VeridisQuo: Dual-Stream Deepfake Detection

Model Description

VeridisQuo ("Where is the truth?" in Latin) is a specialized neural network for detecting deepfake manipulations in face images. Unlike traditional approaches that rely solely on spatial features, VeridisQuo employs a dual-stream architecture that combines:

Spatial analysis via EfficientNet-B4 for texture and semantic patterns
Frequency-domain analysis via DCT/FFT transforms to detect compression artifacts and frequency anomalies

This hybrid approach exploits a fundamental weakness in deepfake generation: while GANs and diffusion models can produce visually convincing spatial patterns, they often leave telltale signatures in the frequency domain—particularly in how they distribute high-frequency components and introduce subtle compression inconsistencies.

Why Frequency Analysis Matters

Most deepfake generators operate in the spatial domain and are trained to fool human perception (and spatial-only CNNs).

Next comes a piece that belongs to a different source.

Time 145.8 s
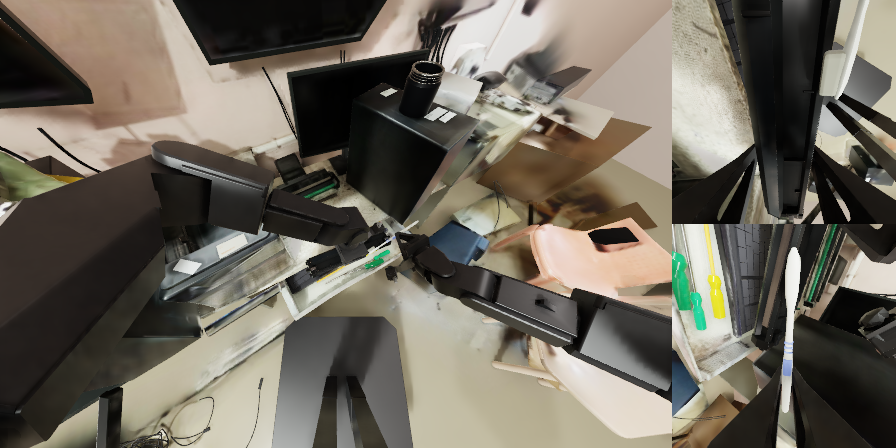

However:

DCT (Discrete Cosine Transform) analysis reveals block-wise compression patterns that differ between real cameras and synthetic generation
FFT (Fast Fourier Transform) exposes irregularities in the radial frequency distribution, particularly in high-frequency bands where GANs struggle to maintain natural camera sensor characteristics
Real faces from camera sensors exhibit specific frequency signatures related to demosaicing, lens characteristics, and sensor noise—signatures that deepfakes fail to replicate accurately

By combining both streams, VeridisQuo achieves robust detection even against adversarially-trained generators.

Architecture

Input: RGB Image [3, 224, 224]
  │
  ├─► Spatial Branch
  │     └─► EfficientNet-B4 (pretrained on ImageNet)
  │           └─► Global Average Pooling
  │                 └─► [1792-dim features]
  │
  └─► Frequency Branch
        ├─► DCT Extractor (8×8 blocks, frequency band aggregation)
        │     └─► [512-dim features]
        │
        └─► FFT Extractor (8 radial bands, Hann windowing)
              └─► [512-dim features]

        Concatenate DCT + FFT
              └─► Fusion MLP
                    └─► [1024-dim features]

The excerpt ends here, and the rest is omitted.